Seit der Erstveröffentlichung der „Bremer Stadtmusikanten“ im Jahr 1819 in den „Kinder- und Hausmärchen“ der Brüder Grimm fasziniert die Reise von Esel, Hund, Katze und Hahn nach Bremen Groß und Klein. Das Märchen ist geprägt von der Suche nach einem würdevollen Leben – einem Thema, das bereits damals große Brisanz besaß. Immerhin waren Anfang des 19. Jahrhunderts Altersarmut und Missachtung für Gesinde und untere Bevölkerungsschichten Alltagserfahrungen.


Obwohl die vier Märchenfiguren in der Erzählung nie in der Hansestadt Bremen ankommen, sind die Tiere und ihr Sehnsuchtsort zu einer begrifflichen Einheit geworden. In der Auseinandersetzung mit den historischen Hintergründen des Märchens zeigt die Ausstellung, dass dem Zielort und dem Beruf des Stadtmusikanten um 1819 Idealvorstellungen vorausgingen, die im Oberweserraum, der Herkunftsregion des Märchens, mit der alten Hanse- und Hafenstadt Bremen verbunden wurden.

Im Zentrum der Ausstellung der Kunsthalle Bremenstand zudem der Wandel bildlicher Darstellungsformen. Die erste Verbildlichung der Bremer Stadtmusikanten, 1823 von dem englischen Illustrator George Cruikshank gezeichnet, stellt mit Krawall und Gewalt den Überfall ins Zentrum des Märchenstoffs. Seitdem wurden die Tiere in illustrierten Kinderbüchern immer weiter verniedlicht. Prägend in der Bildsprache der Bremer Stadtmusikanten ist die Darstellung als Tierpyramide, die schon bei Cruikshank gezeigt wurde. Mit ihr beginnt der Siegeszug der aufeinander gestellten Tiere durch Märchenbücher, Sammelbilder undPostkartendrucke bis hin zu vielfältigen Adaptionen und Abwandlungen. Bis heute bietet die Tierpyramide vielfältige Ansatzpunkte für die künstlerische Auseinandersetzung mit den Bremer Stadtmusikanten.

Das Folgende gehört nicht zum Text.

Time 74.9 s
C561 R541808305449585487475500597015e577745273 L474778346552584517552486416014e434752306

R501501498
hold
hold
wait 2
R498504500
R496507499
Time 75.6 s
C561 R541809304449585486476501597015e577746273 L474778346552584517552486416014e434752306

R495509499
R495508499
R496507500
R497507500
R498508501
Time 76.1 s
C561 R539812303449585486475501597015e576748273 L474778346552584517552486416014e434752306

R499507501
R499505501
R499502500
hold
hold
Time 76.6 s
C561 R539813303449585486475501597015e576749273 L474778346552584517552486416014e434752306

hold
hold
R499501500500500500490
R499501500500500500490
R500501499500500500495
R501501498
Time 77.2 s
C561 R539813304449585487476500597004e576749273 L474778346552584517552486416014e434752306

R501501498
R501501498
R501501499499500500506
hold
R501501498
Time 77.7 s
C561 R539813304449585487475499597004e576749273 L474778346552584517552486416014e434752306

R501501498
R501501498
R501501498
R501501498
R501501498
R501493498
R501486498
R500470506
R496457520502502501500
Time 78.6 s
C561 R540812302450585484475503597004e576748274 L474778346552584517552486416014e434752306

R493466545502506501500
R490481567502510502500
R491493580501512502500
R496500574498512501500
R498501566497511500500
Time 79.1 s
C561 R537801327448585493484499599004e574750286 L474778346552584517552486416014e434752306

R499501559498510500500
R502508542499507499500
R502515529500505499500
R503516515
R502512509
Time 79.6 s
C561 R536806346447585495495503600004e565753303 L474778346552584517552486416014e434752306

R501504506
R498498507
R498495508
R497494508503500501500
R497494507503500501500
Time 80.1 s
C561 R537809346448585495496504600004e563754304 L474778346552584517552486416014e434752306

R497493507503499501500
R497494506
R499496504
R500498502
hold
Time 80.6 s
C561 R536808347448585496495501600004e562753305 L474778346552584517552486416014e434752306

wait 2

Neben der Betrachtung bildsprachlicher Aspekte behandelt die Ausstellung die dem Märchen zugrundeliegenden sozialkritischen Themen wie Armut oder Ausgrenzung und Formen der Reaktion darauf. Gezeigt wird die Auseinandersetzung zeitgenössischer Kunst mit der Erzählung über vier Außenseiter, die aus Gründen von Alter, Armut und Nichtzugehörigkeit ihren Platz in der Gesellschaft verlieren. Arbeiten von Gimhongsok, Hiwa K und Boris Mikhailov verdeutlichen die tagesaktuelle Brisanz des Märchens, in dem Motive wie Wohnungs- und Heimatlosigkeit, Migration, Aufbegehren und Solidarität in den Mittelpunkt gerückt werden. Mit den sozialkritisch aufgeladenen Werken entsteht ein Diskussionsraum der einlädt über und vor allem mit Bevölkerungsgruppen zu sprechen, die an den gesellschaftlichen Rand gedrängt werden.